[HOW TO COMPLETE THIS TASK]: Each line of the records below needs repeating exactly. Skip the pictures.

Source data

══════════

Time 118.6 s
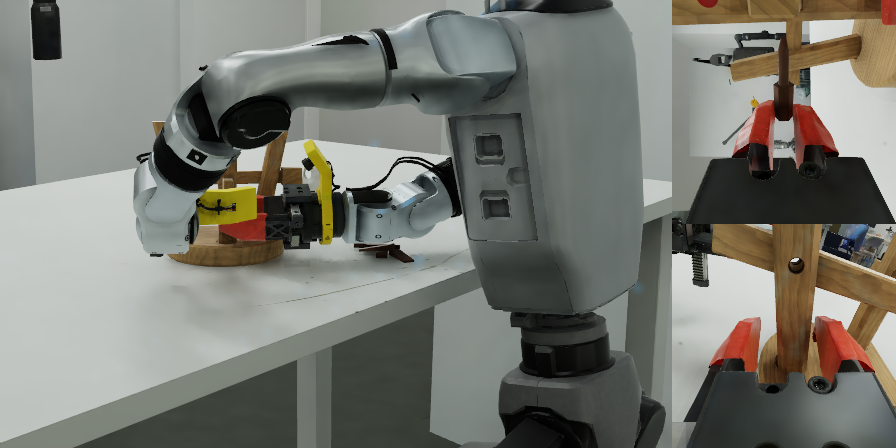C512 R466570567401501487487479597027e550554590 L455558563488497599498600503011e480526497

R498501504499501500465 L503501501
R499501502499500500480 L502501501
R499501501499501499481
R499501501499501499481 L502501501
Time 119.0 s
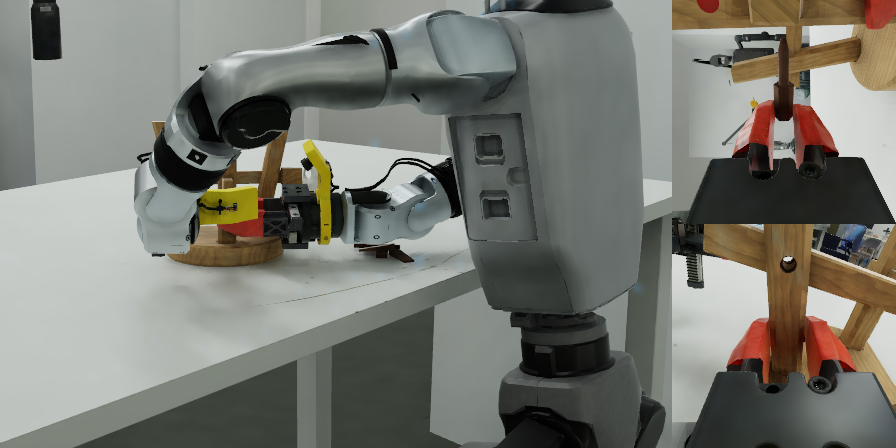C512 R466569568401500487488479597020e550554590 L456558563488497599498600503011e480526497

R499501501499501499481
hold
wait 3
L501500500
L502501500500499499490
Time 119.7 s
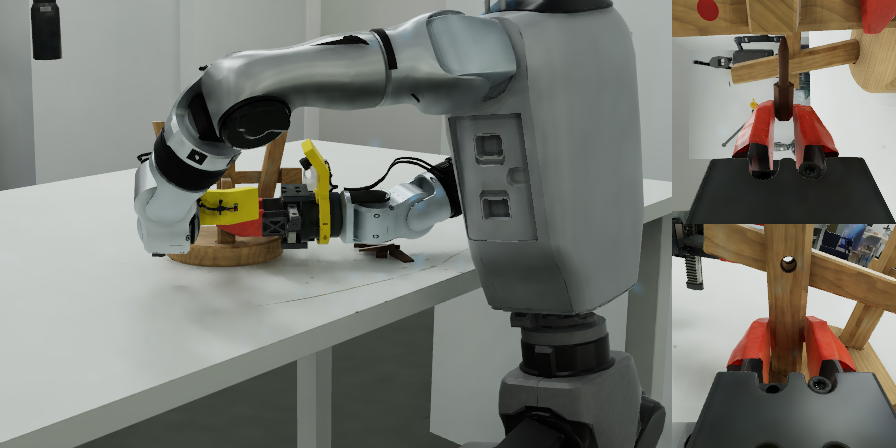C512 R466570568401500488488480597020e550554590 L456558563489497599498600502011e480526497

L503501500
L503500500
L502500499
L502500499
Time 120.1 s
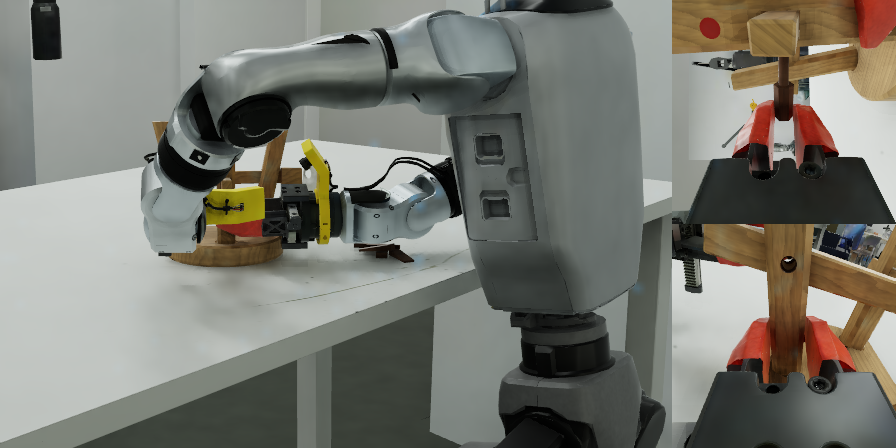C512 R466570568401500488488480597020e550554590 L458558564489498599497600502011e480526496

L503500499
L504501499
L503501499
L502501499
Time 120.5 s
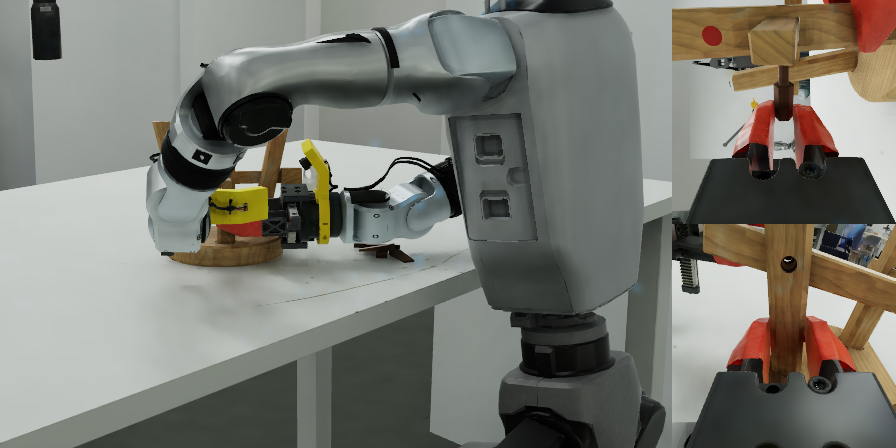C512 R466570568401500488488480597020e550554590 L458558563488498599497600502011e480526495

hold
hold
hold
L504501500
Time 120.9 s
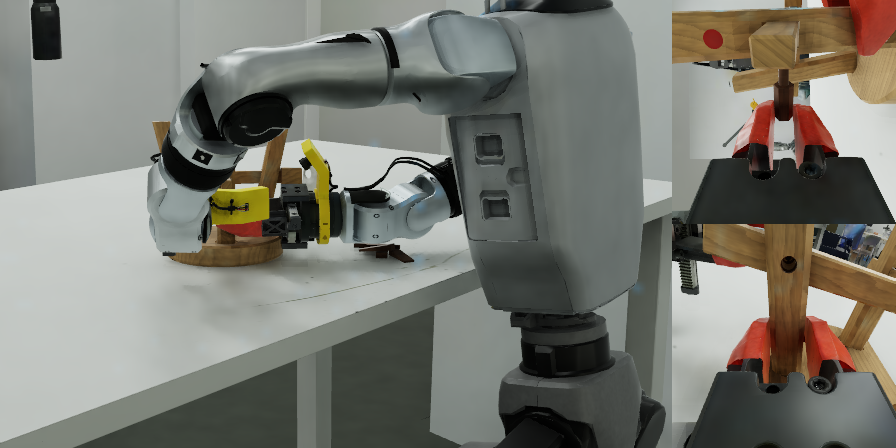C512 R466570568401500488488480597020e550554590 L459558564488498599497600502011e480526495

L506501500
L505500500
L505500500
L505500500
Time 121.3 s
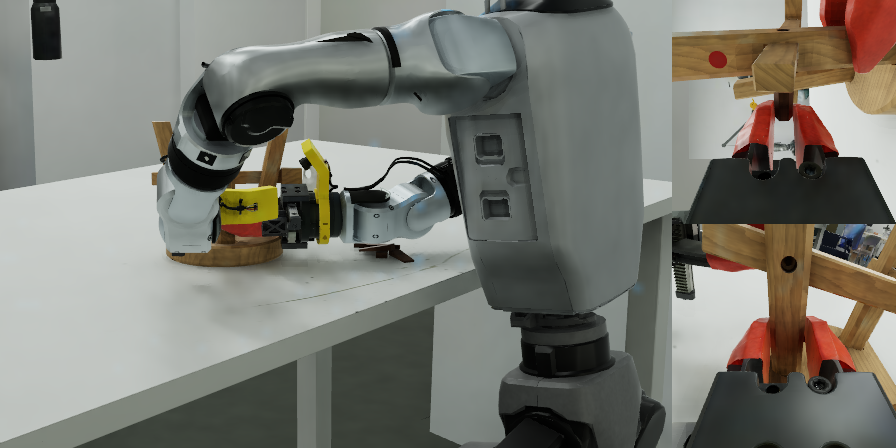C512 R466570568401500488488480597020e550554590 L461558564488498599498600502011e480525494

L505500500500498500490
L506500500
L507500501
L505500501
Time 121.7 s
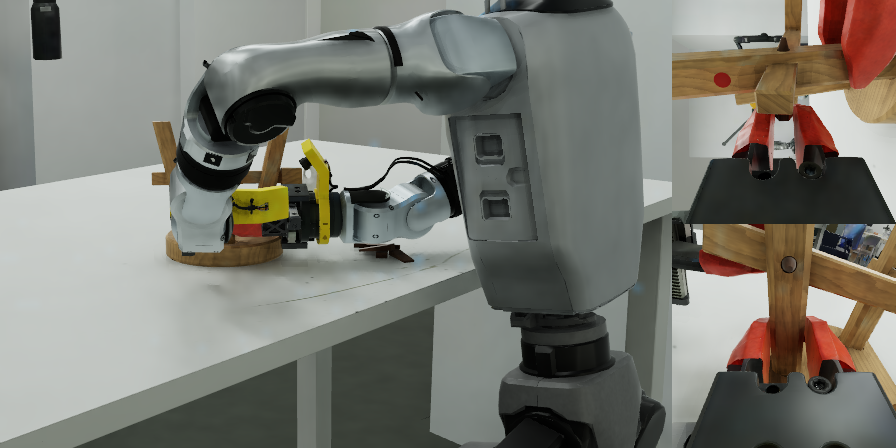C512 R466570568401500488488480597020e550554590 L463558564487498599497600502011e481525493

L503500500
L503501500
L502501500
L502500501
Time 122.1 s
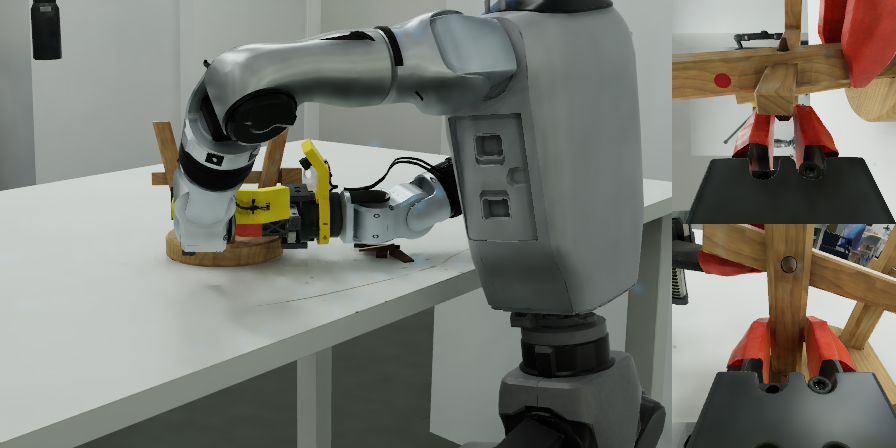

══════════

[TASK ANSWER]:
Time 118.6 s
C512 R466570567401501487487479597027e550554590 L455558563488497599498600503011e480526497

R498501504499501500465 L503501501
R499501502499500500480 L502501501
R499501501499501499481
R499501501499501499481 L502501501
Time 119.0 s
C512 R466569568401500487488479597020e550554590 L456558563488497599498600503011e480526497

R499501501499501499481
hold
wait 3
L501500500
L502501500500499499490
Time 119.7 s
C512 R466570568401500488488480597020e550554590 L456558563489497599498600502011e480526497

L503501500
L503500500
L502500499
L502500499
Time 120.1 s
C512 R466570568401500488488480597020e550554590 L458558564489498599497600502011e480526496

L503500499
L504501499
L503501499
L502501499
Time 120.5 s
C512 R466570568401500488488480597020e550554590 L458558563488498599497600502011e480526495

hold
hold
hold
L504501500
Time 120.9 s
C512 R466570568401500488488480597020e550554590 L459558564488498599497600502011e480526495

L506501500
L505500500
L505500500
L505500500
Time 121.3 s
C512 R466570568401500488488480597020e550554590 L461558564488498599498600502011e480525494

L505500500500498500490
L506500500
L507500501
L505500501
Time 121.7 s
C512 R466570568401500488488480597020e550554590 L463558564487498599497600502011e481525493

L503500500
L503501500
L502501500
L502500501
Time 122.1 s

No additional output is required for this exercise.